Bisher konnte man Kanye West immer verzeihen, alle ach so kruden Aussagen und Verfehlungen. Musikalisch war er dafür zu erhaben. "The Life Of Pablo" macht hier womöglich einen folgenschweren Schnitt.

Wie schon Rihanna Ende Januar veröffentlichte Kanye West sein Album in einem Moment, den er es selbst für den richtigen hielt. An einem Sonntag, nicht an einem Freitag, wie es die Plattenindustrie sonst vorgibt. Dass dieser Sonntag Valentinstag war, ließ Schlimmes vermuten: Hat der sich dieser Tage wieder völlig abgehoben präsentierende Rapper und Produzent etwa ein süßliches Liebesalbum aufgenommen? Für seine Kim, das bekannteste Hinterteil, pardon, Gesicht des Kardashian-Clans? Nein, das nicht. Das mehrmals umbenannte Projekt, nun als "The Life Of Pablo" veröffentlicht, ist trotzdem eine echte Enttäuschung. Bemerkenswert: In den freien Verkauf soll das Album nicht gelangen, sondern weiterhin nur beim Streamingdienst Tidal zu Verfügung stehen - das behauptet Kanye zumindest bei Twitter.

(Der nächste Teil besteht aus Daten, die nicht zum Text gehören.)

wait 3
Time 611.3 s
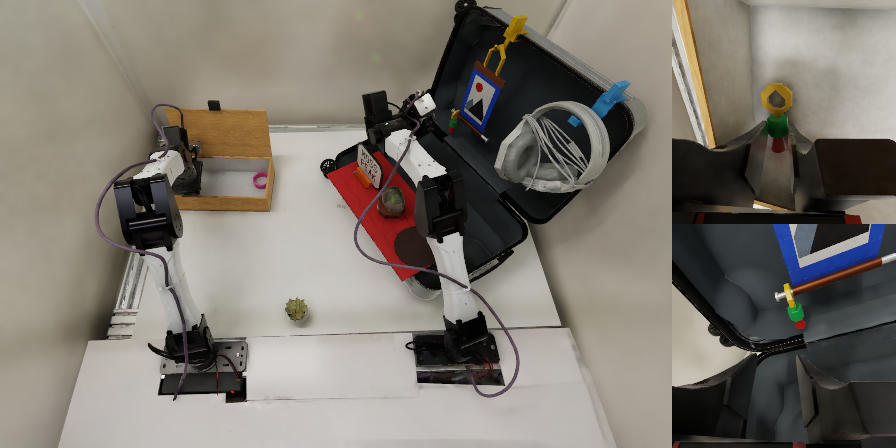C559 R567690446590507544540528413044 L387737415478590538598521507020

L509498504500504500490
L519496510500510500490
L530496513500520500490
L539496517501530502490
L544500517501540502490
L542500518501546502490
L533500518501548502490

Dazu muss man aber festhalten, dass Herr West in letzter Zeit sehr viel bei Twitter behauptete. Dass man ihn mit den Basketballern Michael Jordan und Stephen Curry vergleichen müsse - schließlich sei auch er das Beste aus zwei Generationen, ist dabei gewohnte und sich unter dem Entertainment-Stern befindliche Überheblichkeit. Dass er 53 Millionen Dollar Schulden habe und umgehend nach dieser Offenbarung Facebook-Gründer Mark Zuckerberg um eine Milliarde Dollar anhaute, verwundert da schon mehr. Und eben die mit viel Gezwitscher begleitete Veröffentlichung von "The Life Of Pablo". Erst sei Chance The Rapper für die Verzögerung verantwortlich gewesen, sein Part auf "Ultralight Beam" sei noch nicht fertig. Dann zog er nach wenigen Stunden die Download-Möglichkeit auf Tidal zurück, man schleife weiter an "Wolves".

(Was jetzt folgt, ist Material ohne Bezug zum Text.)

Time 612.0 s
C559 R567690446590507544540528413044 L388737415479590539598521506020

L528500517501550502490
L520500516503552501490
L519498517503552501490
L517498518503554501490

Wer an dem Track schliff, bleibt indes im Dunklen. Selbst feuerte Kanye weiter Tweets ab, als gäbe es kein Morgen. Und ohnehin entstand "The Life Of Pablo" mithilfe jeder Menge Gastarbeiter. Engagierte Songschreiber waren beim Rapstar schon immer gefragt, dass es nun teilweise deren elf pro Track sind - gleich dreimal -, spricht nicht für eigene Qualitäten in dieser Hinsicht. Doch stimmte beim Mann aus Chicago eben stets das Endprodukt, der rote Faden, der in seinen Alben immer wieder zu hören war. Zuletzt etwa das gnadenlos übersteuerte "Yeezus", auf dem sogar Dancehall-Rhythmen, verschmolzen mit Industrial, Acid House und Brachial-Beats, einfach frisch klangen, neu und nie dagewesen.

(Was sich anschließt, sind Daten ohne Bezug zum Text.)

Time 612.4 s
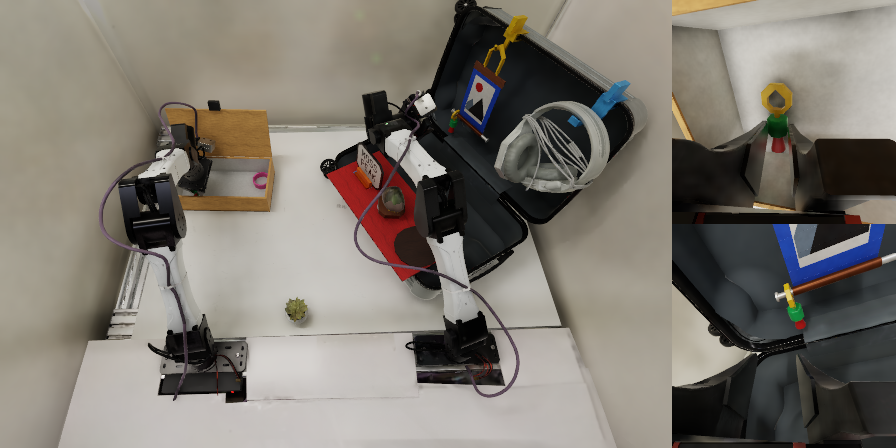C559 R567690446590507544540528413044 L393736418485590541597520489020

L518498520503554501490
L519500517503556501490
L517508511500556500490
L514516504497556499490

Dass von der selbstüberhöhten Albumvorstellung im Madison Square Garden am 11. Februar - live übertragen auch in Dutzende deutsche Kinos - vor allem seine Zeilen über Taylor Swift hängenblieben (sie schulde ihm Sex, immerhin habe er sie berühmt gemacht - in "Famous"), ist weniger verwunderlich. Denn musikalisch hat der 38-Jährige kein weiteres Meisterwerk geschaffen. Vielmehr scheint "The Life Of Pablo" ein wild zusammengebasteltes Etwas zu sein, Ausschnitte aus Ideen, die mehrmals verworfen, neu durchdacht und durchgemischt wirken. Die Gäste um Rihanna, Frank Ocean und Kid Cudi scheinen wild durchgewürfelt, kommen kaum zur Geltung, und die Beats verlieren sich in wenig unterhaltsamen Unstetigkeiten. Daran konnten auch die vielzähligen Hilfsproduzenten wie Rick Rubin, Swizz Beatz, Havoc und Madlib nichts ändern.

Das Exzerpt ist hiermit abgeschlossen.